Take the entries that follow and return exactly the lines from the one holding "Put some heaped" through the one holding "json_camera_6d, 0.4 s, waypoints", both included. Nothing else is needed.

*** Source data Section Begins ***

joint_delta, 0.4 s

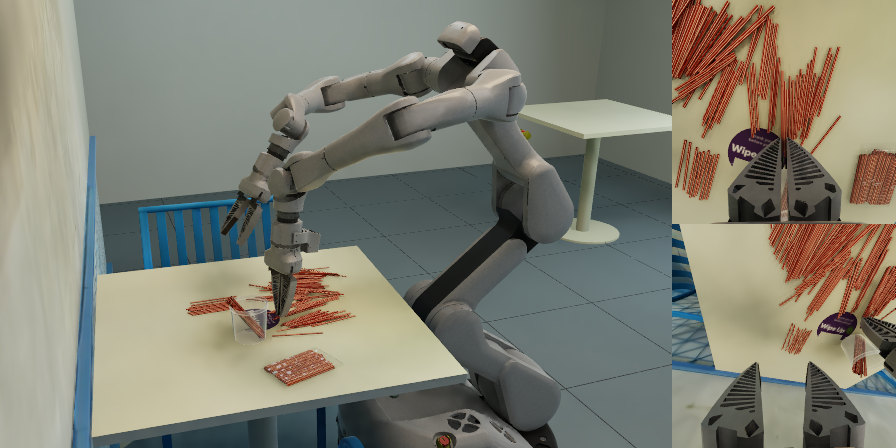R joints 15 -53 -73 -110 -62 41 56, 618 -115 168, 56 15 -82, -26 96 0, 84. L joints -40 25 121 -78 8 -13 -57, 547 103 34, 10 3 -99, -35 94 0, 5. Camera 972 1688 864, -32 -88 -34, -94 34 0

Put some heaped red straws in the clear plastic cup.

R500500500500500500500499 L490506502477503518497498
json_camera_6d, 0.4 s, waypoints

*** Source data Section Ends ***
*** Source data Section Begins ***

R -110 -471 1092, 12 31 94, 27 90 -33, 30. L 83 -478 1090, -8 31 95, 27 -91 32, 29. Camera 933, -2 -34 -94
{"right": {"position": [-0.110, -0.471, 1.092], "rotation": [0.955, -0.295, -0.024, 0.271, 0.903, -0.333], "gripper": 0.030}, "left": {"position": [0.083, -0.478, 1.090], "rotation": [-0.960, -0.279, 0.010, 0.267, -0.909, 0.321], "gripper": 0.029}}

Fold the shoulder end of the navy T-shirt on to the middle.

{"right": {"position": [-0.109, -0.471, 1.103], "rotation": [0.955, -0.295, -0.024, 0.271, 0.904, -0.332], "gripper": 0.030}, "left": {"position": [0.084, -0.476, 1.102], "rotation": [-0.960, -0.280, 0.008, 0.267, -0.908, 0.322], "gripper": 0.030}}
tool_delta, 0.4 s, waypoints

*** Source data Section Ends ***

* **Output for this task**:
Put some heaped red straws in the clear plastic cup.

R500500500500500500500499 L490506502477503518497498
json_camera_6d, 0.4 s, waypoints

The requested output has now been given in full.